Anonymized from internal: partials feed phases; hidden coupling; mutable backoff; shared mutables.

# real_tangled_rag.py (anonymized)
import csv, json, random, time, os  # Hidden deps
CONFIG = {"chunk_size": 256, "retry": 3, "backoff": [1,2,4]}  # Global mutable
SHARED_STATE = {"partials": [], "error_counts": {}, "cache": {}}  # Shared mutables across phases/modules
def tangled_rag(in_path: str, out_path: str, temp_dir: str) -> list[Chunk]:  # Coupled to OS via temp
    global CONFIG, SHARED_STATE
    chunks = []
    with open(in_path) as f:
        reader = csv.DictReader(f)
        for row in reader:  # Parsing + retry + partials intertwined
            backoff = CONFIG['backoff'][:]  # Mutable copy; modifies over retries
            for attempt in range(CONFIG['retry']):
                try:
                    doc = RawDoc(**row)
                    SHARED_STATE['cache'][doc.doc_id] = doc  # Mutate shared
                    break
                except KeyError as e:
                    SHARED_STATE['error_counts'][str(e)] = SHARED_STATE['error_counts'].get(str(e), 0) + 1
                    if SHARED_STATE['error_counts'][str(e)] > 5: break  # Cross-cut threshold
                    time.sleep(backoff[attempt % len(backoff)])  # Hidden time; mutates backoff?
                    backoff[attempt % len(backoff)] *= 1.5  # Mutate backoff state
            if 'cs.' not in row.get('categories', ''): continue  # Flag in loop
            cleaned = CleanDoc(...)  # ...
            SHARED_STATE['partials'].append(cleaned)  # Feed to next phase
            # Inner loop: chunk + check partials (coupling)
            temp_file = os.path.join(temp_dir, f"{cleaned.doc_id}.tmp")  # OS couple
            with open(temp_file, 'w') as tf:  # Interleaved IO
                offset = random.randint(0,10)
                for i in range(0, len(cleaned.abstract), CONFIG['chunk_size'] + offset):
                    chunk = Chunk(...)
                    if any(chunk.text in p.abstract for p in SHARED_STATE['partials']): continue  # Cross-phase check
                    tf.write(json.dumps(chunk.to_dict()) + '\n')
                    chunks.append(chunk)
            # Reuse partials in write phase
    with open(out_path, 'w') as f:
        for chunk in chunks:
            if chunk.doc_id in SHARED_STATE['cache']:  # Hidden coupling
                f.write(json.dumps(chunk.to_dict()) + '\n')
    return chunks

Iteration 1: Audit + Parameterize Deps (High # Globals/Fan-in)¶

Score: High globals (6+) + fan-in (partials/cache/error_counts). Micro-commit Delta (Tagged → Parameterized):

# Before (tagged excerpt)
global CONFIG, SHARED_STATE  # Impurity: global mutable
backoff = CONFIG['backoff'][:]  # Impurity: mutable copy
time.sleep(backoff[attempt % len(backoff)])  # Impurity: hidden time
backoff[attempt % len(backoff)] *= 1.5  # Impurity: mutate state
offset = random.randint(0,10)  # Impurity: hidden RNG

# After (parameterized)
def tangled_rag(..., config: dict | None = None, shared_state: dict | None = None, clock: Callable[[float], None] = time.sleep, rng: random.Random = random.Random(42)) -> list[Chunk]:
    config = config or CONFIG.copy()
    shared_state = shared_state or {"partials": [], "error_counts": {}, "cache": {}}
    backoff = config['backoff'][:]  # Still mutable; next iteration
    clock(backoff[attempt % len(backoff)])
    offset = rng.randint(0,10)
    # Preserve eq_pure(chunks, key=lambda c: (c.doc_id, c.text)); eq_error(classify=lambda e: (type(e), e.key))
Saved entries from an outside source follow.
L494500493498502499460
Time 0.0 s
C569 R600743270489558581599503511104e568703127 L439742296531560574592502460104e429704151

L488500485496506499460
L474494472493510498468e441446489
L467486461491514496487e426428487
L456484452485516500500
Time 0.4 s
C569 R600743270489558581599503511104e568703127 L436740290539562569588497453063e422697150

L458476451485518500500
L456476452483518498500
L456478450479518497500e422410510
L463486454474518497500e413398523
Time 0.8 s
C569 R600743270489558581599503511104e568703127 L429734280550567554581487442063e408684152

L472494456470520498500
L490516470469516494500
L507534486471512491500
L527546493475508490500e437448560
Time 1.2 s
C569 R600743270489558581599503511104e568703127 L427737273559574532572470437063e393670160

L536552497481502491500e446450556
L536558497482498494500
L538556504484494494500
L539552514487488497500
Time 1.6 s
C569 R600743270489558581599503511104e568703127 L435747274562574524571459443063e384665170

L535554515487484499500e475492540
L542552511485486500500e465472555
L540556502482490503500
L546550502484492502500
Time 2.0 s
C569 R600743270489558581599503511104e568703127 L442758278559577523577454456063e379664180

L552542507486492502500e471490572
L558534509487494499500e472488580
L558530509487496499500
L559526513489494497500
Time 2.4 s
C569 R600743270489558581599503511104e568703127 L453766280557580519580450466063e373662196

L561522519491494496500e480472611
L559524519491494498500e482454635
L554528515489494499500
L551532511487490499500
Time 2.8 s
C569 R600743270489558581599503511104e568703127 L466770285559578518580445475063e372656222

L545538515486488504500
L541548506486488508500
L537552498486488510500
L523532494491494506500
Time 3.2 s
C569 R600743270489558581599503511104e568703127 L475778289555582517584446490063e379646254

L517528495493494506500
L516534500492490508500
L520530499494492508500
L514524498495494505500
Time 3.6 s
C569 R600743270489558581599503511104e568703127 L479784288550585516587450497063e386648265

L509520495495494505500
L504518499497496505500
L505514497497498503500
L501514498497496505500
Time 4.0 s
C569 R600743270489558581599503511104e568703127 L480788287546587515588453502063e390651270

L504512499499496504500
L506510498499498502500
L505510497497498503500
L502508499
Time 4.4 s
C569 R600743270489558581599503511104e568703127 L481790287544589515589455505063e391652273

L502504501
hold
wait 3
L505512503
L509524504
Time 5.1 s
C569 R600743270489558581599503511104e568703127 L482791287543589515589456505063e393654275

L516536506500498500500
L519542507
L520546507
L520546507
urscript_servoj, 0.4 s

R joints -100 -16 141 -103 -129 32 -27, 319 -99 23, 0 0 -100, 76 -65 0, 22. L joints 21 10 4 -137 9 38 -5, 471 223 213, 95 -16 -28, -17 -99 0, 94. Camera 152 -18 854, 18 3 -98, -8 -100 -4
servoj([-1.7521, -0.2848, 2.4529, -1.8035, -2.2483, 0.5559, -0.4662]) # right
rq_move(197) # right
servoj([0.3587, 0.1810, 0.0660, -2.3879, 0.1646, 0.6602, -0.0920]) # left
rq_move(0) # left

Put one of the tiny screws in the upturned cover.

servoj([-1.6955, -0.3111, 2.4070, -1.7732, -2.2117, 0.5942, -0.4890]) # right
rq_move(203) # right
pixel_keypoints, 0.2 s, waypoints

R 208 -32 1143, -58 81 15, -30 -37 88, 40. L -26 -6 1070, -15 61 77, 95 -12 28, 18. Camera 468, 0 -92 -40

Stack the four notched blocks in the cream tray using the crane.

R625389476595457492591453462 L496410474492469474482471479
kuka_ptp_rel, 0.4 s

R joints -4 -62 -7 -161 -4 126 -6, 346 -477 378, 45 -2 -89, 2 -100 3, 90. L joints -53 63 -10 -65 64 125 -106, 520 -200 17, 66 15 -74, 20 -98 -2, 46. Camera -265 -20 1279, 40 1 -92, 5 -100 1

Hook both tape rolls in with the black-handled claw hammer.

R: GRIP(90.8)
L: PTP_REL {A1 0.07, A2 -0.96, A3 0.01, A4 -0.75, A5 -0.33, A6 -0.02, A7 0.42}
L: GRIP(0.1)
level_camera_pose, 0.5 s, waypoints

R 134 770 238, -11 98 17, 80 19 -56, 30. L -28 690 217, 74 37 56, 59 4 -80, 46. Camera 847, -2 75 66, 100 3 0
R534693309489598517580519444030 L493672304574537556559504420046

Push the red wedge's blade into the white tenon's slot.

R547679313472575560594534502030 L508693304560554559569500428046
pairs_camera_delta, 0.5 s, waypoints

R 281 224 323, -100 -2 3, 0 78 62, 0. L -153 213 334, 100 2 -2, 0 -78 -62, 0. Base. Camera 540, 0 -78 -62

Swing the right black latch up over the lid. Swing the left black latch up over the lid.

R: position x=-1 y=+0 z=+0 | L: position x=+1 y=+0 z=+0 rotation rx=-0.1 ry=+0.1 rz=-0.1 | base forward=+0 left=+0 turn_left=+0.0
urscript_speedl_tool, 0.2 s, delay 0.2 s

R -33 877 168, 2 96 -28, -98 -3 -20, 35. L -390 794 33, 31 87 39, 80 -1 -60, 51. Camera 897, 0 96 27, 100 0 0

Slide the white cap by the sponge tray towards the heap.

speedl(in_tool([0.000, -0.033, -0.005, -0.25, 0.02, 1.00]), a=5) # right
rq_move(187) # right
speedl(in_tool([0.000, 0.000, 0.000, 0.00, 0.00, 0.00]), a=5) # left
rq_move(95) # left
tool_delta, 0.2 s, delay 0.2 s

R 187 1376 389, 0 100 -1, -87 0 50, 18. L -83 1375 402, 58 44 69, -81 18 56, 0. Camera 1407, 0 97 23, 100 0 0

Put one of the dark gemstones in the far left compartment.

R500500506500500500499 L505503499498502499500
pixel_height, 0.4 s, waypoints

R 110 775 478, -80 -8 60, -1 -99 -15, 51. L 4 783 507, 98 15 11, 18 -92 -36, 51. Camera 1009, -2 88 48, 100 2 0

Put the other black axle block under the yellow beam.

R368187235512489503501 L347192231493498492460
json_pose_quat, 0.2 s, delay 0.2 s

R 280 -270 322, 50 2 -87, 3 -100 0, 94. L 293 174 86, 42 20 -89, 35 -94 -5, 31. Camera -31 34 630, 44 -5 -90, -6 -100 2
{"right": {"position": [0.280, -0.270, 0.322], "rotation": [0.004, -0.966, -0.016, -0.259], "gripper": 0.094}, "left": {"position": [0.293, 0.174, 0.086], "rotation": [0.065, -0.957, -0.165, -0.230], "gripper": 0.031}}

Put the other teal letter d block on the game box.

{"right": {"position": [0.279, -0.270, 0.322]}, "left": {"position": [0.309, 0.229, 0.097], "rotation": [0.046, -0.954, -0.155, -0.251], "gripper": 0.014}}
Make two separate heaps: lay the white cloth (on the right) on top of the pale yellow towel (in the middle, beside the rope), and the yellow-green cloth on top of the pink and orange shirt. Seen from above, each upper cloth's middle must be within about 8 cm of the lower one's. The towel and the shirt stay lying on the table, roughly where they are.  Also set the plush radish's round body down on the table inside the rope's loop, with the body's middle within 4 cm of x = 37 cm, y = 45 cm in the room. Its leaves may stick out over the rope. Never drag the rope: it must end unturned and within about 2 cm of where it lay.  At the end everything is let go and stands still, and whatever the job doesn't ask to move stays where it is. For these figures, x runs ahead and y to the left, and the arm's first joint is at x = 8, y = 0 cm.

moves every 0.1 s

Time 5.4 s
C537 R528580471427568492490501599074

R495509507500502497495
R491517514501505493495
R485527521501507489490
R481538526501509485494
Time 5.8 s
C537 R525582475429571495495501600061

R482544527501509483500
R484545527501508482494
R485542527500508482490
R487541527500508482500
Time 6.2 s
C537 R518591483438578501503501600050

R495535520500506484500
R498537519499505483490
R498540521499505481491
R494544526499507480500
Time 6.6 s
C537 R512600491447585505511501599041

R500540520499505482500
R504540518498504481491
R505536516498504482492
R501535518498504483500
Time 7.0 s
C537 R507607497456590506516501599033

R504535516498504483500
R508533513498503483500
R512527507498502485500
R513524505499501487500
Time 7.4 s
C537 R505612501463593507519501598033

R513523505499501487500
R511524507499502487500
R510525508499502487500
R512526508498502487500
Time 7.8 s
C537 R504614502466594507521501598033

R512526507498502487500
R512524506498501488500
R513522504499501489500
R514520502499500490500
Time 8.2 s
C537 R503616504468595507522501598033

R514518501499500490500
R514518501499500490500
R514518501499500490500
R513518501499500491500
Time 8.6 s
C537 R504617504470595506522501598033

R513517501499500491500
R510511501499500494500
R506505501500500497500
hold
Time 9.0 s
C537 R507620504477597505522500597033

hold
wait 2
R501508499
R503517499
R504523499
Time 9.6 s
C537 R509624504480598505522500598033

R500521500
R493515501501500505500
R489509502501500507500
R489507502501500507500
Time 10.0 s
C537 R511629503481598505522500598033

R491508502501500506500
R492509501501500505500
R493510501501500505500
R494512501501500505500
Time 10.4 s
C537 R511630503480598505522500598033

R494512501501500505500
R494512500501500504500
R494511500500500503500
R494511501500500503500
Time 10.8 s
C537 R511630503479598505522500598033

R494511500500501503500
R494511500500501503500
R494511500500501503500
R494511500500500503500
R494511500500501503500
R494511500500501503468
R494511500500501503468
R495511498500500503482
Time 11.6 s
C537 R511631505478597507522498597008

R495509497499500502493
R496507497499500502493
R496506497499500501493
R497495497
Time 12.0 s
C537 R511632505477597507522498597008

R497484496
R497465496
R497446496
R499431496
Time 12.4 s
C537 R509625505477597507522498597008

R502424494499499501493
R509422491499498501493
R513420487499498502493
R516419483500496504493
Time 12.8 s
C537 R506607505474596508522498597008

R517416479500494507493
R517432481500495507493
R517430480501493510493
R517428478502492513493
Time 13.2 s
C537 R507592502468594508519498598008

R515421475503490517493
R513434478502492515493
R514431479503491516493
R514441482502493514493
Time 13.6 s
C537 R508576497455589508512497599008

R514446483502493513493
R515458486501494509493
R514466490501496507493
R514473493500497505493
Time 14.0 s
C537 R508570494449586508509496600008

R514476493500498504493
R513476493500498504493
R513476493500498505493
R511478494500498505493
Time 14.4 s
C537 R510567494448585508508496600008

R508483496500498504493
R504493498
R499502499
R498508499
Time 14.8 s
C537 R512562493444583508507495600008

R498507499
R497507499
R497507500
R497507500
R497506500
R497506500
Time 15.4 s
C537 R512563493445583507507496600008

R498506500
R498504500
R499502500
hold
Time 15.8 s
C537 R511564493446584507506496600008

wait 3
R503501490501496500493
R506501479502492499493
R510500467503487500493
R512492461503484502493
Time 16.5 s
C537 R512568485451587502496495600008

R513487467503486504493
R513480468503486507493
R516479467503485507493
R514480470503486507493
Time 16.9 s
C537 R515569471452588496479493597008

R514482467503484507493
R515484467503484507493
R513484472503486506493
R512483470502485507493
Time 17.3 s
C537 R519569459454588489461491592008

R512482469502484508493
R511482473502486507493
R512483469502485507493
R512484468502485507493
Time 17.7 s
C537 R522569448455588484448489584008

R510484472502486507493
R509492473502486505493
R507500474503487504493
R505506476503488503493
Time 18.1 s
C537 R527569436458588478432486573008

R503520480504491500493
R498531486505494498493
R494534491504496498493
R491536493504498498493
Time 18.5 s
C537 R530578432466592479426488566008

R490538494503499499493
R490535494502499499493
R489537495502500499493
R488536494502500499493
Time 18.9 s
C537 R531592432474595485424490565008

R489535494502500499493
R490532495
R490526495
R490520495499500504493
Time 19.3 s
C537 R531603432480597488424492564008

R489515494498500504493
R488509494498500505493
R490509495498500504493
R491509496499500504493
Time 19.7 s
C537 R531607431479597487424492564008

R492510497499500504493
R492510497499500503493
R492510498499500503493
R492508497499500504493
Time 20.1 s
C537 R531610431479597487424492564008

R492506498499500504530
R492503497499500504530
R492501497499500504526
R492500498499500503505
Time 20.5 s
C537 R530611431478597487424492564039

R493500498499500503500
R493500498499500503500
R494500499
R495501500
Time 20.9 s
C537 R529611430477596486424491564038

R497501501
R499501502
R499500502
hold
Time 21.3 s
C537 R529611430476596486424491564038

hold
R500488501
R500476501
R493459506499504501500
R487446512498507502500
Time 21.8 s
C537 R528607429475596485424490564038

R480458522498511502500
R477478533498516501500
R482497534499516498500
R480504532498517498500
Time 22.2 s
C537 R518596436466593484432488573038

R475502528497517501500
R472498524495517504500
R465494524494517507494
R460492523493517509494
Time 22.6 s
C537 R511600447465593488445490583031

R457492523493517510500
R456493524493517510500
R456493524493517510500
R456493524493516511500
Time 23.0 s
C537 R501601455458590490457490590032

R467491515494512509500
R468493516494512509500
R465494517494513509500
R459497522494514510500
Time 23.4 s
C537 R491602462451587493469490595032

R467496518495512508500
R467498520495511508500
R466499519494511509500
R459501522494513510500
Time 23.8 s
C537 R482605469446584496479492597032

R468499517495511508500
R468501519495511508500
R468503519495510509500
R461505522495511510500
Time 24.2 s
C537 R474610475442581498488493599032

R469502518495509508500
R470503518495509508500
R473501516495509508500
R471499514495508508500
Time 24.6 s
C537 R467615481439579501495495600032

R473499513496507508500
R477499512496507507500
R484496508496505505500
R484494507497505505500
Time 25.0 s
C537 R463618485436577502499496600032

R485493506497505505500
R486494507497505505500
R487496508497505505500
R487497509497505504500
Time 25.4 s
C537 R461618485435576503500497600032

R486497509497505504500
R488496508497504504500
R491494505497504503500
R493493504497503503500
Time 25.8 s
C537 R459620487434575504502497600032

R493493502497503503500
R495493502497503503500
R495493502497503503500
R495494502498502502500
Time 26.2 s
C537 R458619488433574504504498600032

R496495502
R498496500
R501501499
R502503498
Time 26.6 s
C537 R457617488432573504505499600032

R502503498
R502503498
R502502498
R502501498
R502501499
Verify: Appendix patterns.

Iteration 2: Normalize Errors + Extract Boundaries (High Exceptions/IO %)¶

Score: Exception density high; % IO ~30. Port: As protocol; adapter handles retries/backoff immutably. Verify: eq_error; metamorphic (retry idempotence).

Loop: Mutations remain → Next pure.

Iteration 3: Extract Pure Islands (High Mutations/Complexity)¶

Extract cleaning/chunking; shared state → explicit dicts. Assume constructors are pure; if not, treat them as effect boundaries and port them first. Score: Mutation density high; complexity from loops. Collapse errors? No—adapters not idempotent. Verify: Metamorphic families (appendix).

Stop: Checks pass.

Verification Appendix (Patterns)¶

Multi-Layered Evidence¶

Equivalence: Per pass, using predicates + domain params.
Local Laws: Idempotence/associativity for new pure (Module 05/06).
Swappability: Mock adapter == real (eq_boundary).
Metamorphic: Derive via:
Invariant (e.g., order irrelevance, retry idempotence, chunk monotonicity, add-noise, scale).
Transform (permute, rerun with seed, vary size, add errors, scale input).
Assert: eq_pure/eq_error post-transform.

Canonical Families: - Permutation: For order-irrelevance. - Retry: Same input/seeds → same output (idempotence). - Monotonicity: Smaller chunk_size → more chunks. - Noise: Add irrelevant records → same core outputs. - Associativity: Split/recombine folds → same aggregate.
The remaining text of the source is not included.